How Car Audio Integration Experts Upgrade Your Vehicle
If your car is less than 10 years old, chances are good that some amount of signal processing has been built into the factory radio or amplifier. Upgrading a modern car audio system requires that the installer take a series of measurements of the existing system and perform a series of listening tests to determine if there is an upmixer in the system. Ignoring this information will result in unpredictable and potentially disappointing results.
This same philosophy applies to upgrading your vehicle with a remote car starter or security system, a radar detector and laser shifter system or even something seemingly simple like adding a dashcam. Knowing how the electronics in your car function before work begins is paramount to ensuring you get the performance and reliability you want from your enhancements.
Are All Car Stereo Installers Professionals?
By the dictionary definition, if they are getting paid, then that should make them professional, shouldn’t it?

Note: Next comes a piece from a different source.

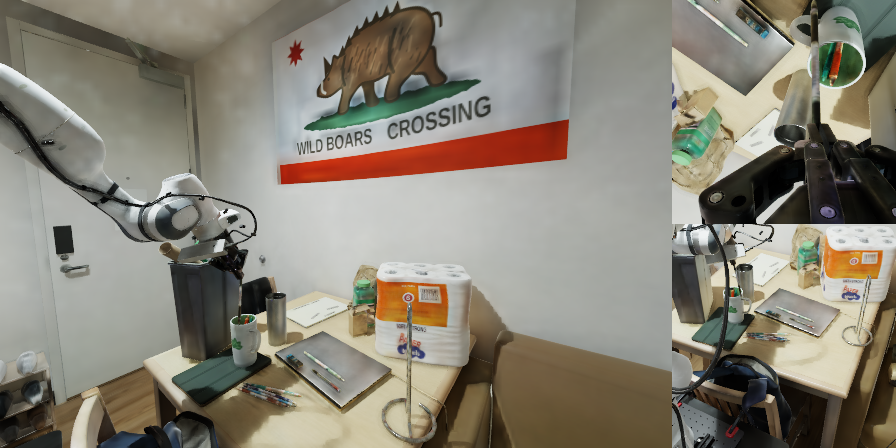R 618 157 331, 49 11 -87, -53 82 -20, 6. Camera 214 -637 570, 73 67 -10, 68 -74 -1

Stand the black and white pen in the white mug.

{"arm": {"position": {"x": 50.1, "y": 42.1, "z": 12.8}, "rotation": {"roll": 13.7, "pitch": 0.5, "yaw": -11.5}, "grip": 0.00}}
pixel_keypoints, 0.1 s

Sadly, not everyone is. It takes years or maybe even decades to learn the procedures and processes required to accurately, reliably and safely integrate aftermarket electronics into a new vehicle.
Depending on the shop you choose, the person working on your car may be paid to complete as many tasks as possible in the least amount of time. On the other side of the coin, the technician may focus on the reliability, serviceability and craftsmanship of the work he or she performs.
When you go shopping for accessories for your vehicle, half of the project is choosing the right electronics and the other half is choosing the right installer. You should ask to see samples of their work that show the wiring and electrical connections behind the scenes. What test equipment do they own? Are they MECP certified? All of this, along with the feeling you get from the salesman, is crucial to ensuring that your vehicle is in safe hands.
Plan Your Mobile Electronics Purchase
When you decide you want to upgrade your vehicle, start by researching the car stereo shops in your area. Look at their reviews on Facebook and Google and check out examples of their work on their Facebook page and website. If you can, contact other clients and look for recommendations in local automotive enthusiast groups. You are hiring someone to work on and potentially modify your vehicle – one of the largest financial investments you own. Don’t take choosing a professional car stereo installer lightly.